The symbiotic relationship between healthy hospital design and infection prevention and control (IPC) is crucial to developing a safe healthcare environment. Collaborative efforts in mitigating the risk of hospital-acquired infections (HAIs) are needed and will decrease morbidity, mortality rates, and costs. HAIs not only impact patient health but also tarnish the reputation of healthcare institutions. This paper delves into the distinctions between exogenous-derived and endogenous-derived HAIs, elucidating their sources, transmission mechanisms, and preventive strategies. Exogenous-derived HAIs can be prevented by a well-designed hospital layout which minimize contamination. Endogenous-derived HAIs originate from the patient’s own microbial flora, necessitating tailored infection prevention strategies such as antimicrobial prophylaxis. Standard precautions and transmission-based precautions, as outlined by the Centers for Disease Control and Prevention (CDC), form the cornerstone of infection control efforts. Hospital design should facilitate compliance with these measures, ensuring a microbial-safe environment conducive to patient recovery.
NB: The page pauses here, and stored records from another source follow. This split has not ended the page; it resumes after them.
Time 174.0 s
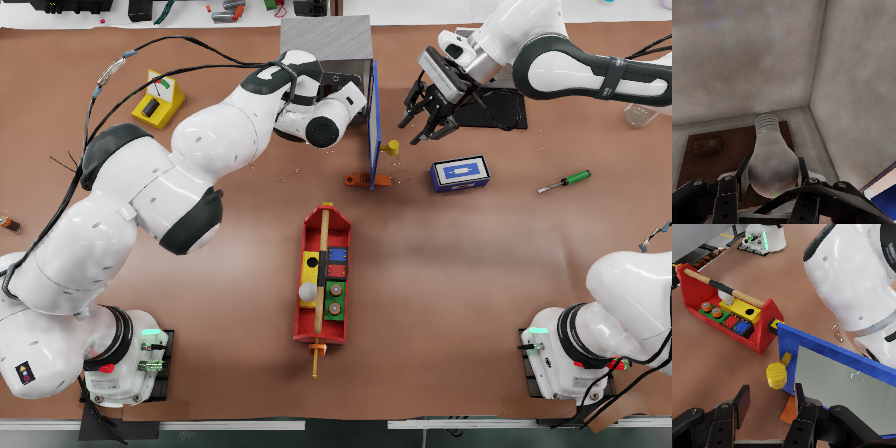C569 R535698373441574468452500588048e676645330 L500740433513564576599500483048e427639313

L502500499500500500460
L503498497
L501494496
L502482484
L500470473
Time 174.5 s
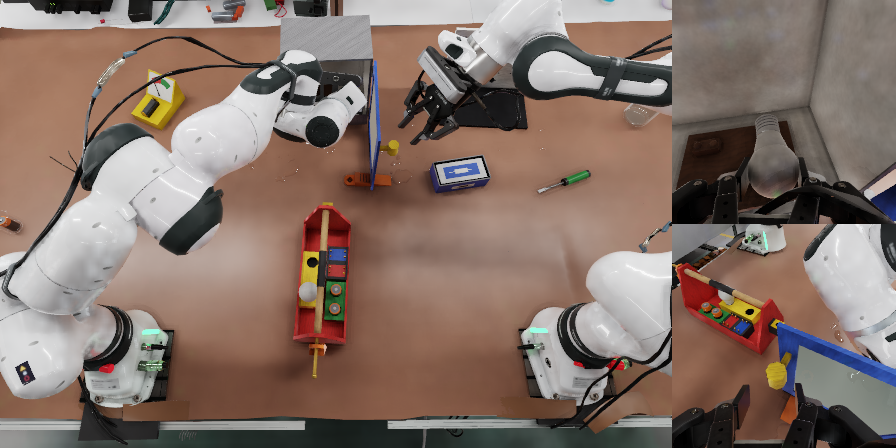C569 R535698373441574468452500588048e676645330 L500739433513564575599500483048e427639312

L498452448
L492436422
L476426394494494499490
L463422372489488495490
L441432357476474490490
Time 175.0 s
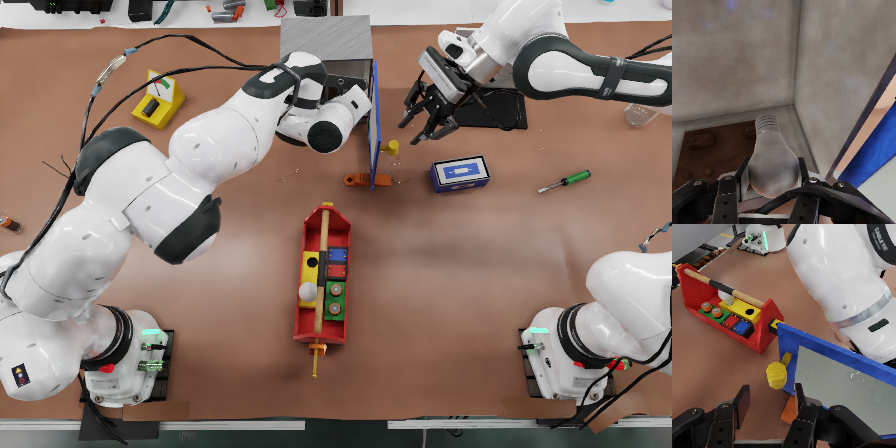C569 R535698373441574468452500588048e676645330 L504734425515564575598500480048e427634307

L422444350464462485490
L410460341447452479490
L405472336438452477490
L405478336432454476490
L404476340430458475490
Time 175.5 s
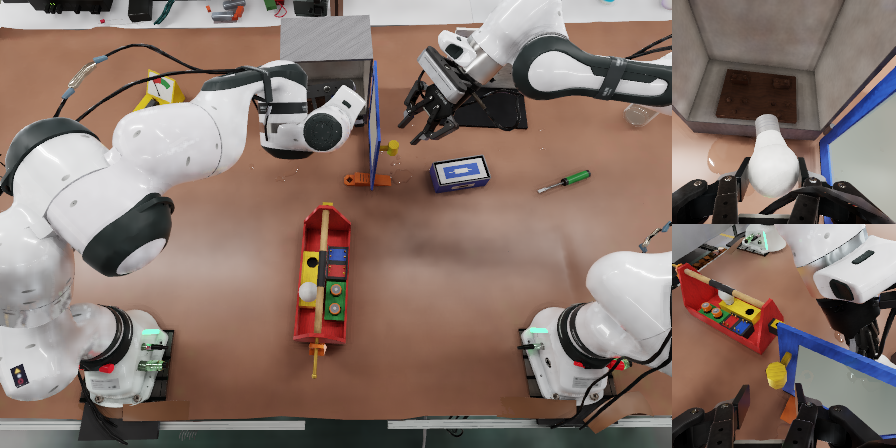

Interdisciplinary collaboration between architects, healthcare professionals, and infection control experts are needed to integrate infection control principles into hospital design processes effectively. Key considerations include optimizing patient flows, separating clean and dirty materials, and implementing robust ventilation systems to mitigate airborne transmission risks. Furthermore, selecting appropriate surface materials resistant to microbial growth and enabling effective cleaning and disinfection protocols are important to maintain a microbial safe hospital environment. Most importantly, the shift towards single-occupancy rooms represents a significant stride in infection prevention, minimizing the risk of cross-contamination compared to multi-occupancy wards. Scientific evidence supports the efficacy of single-occupancy rooms in reducing microbial contamination and preventing HAIs.